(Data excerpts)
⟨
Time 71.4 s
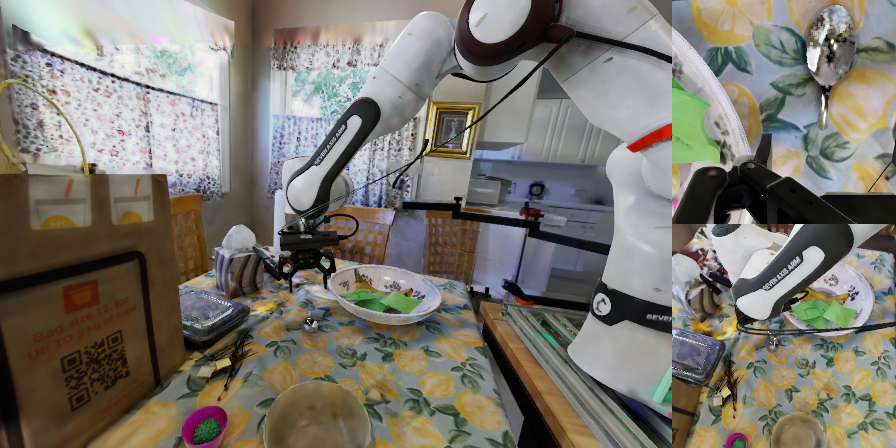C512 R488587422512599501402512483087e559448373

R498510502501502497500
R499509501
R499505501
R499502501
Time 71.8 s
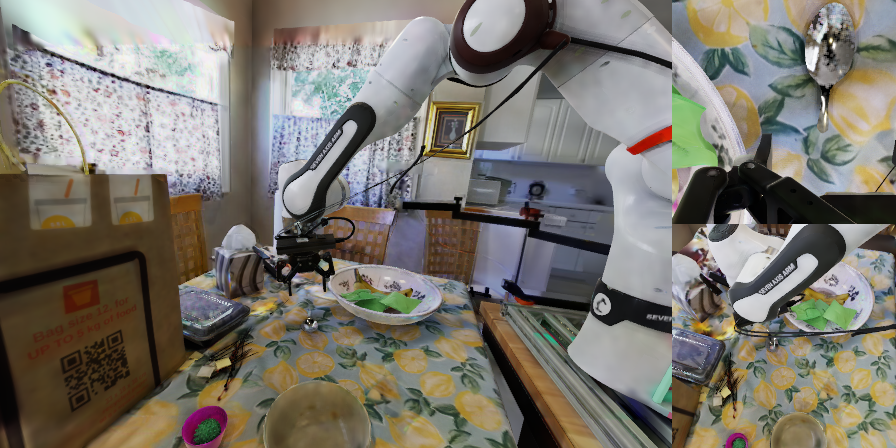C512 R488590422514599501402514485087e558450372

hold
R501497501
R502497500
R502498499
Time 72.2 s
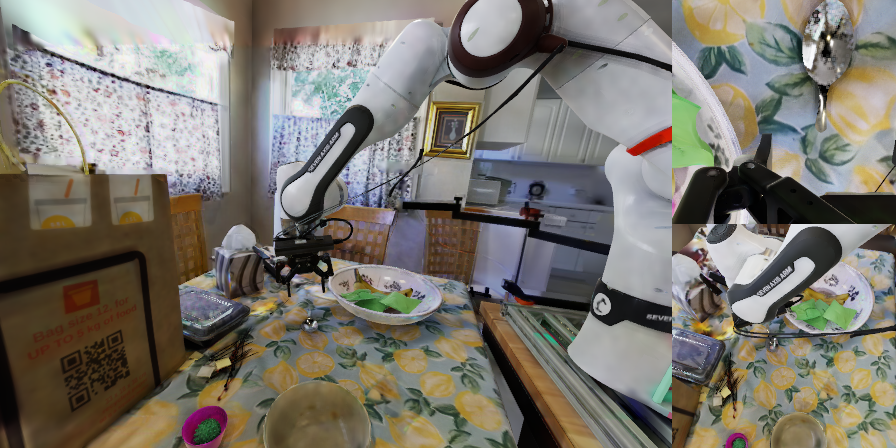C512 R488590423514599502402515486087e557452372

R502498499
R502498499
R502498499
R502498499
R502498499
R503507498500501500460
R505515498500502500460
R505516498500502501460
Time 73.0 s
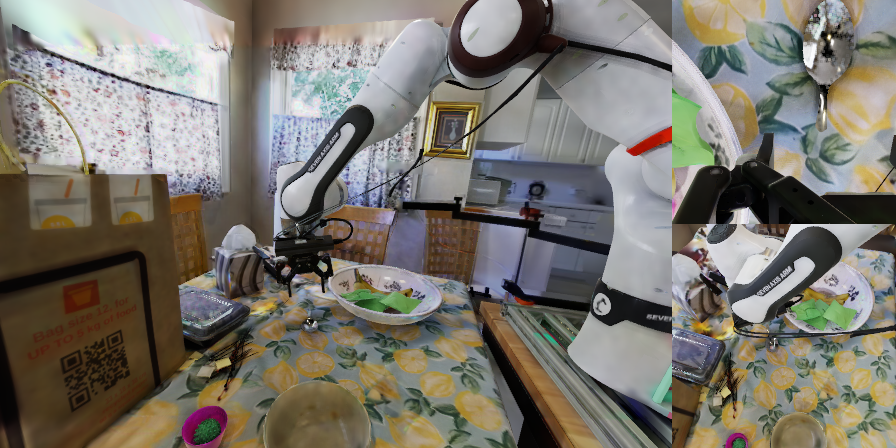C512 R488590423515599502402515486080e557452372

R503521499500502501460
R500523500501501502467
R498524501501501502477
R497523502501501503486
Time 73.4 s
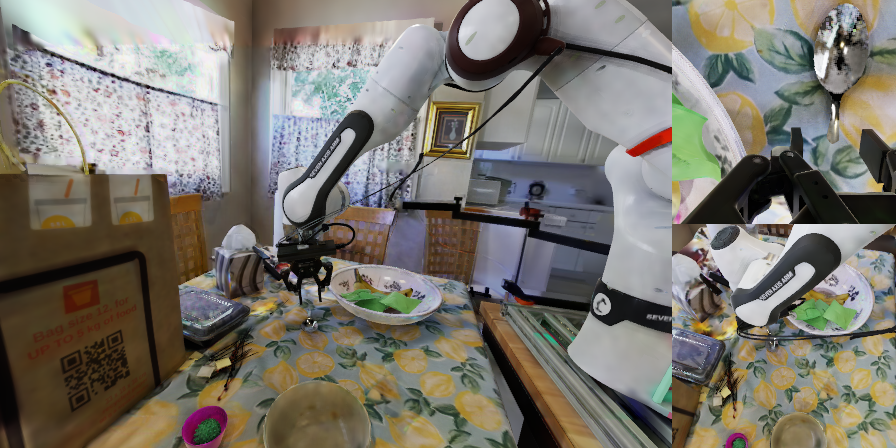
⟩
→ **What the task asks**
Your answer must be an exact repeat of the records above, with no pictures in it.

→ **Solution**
Time 71.4 s
C512 R488587422512599501402512483087e559448373

R498510502501502497500
R499509501
R499505501
R499502501
Time 71.8 s
C512 R488590422514599501402514485087e558450372

hold
R501497501
R502497500
R502498499
Time 72.2 s
C512 R488590423514599502402515486087e557452372

R502498499
R502498499
R502498499
R502498499
R502498499
R503507498500501500460
R505515498500502500460
R505516498500502501460
Time 73.0 s
C512 R488590423515599502402515486080e557452372

R503521499500502501460
R500523500501501502467
R498524501501501502477
R497523502501501503486
Time 73.4 s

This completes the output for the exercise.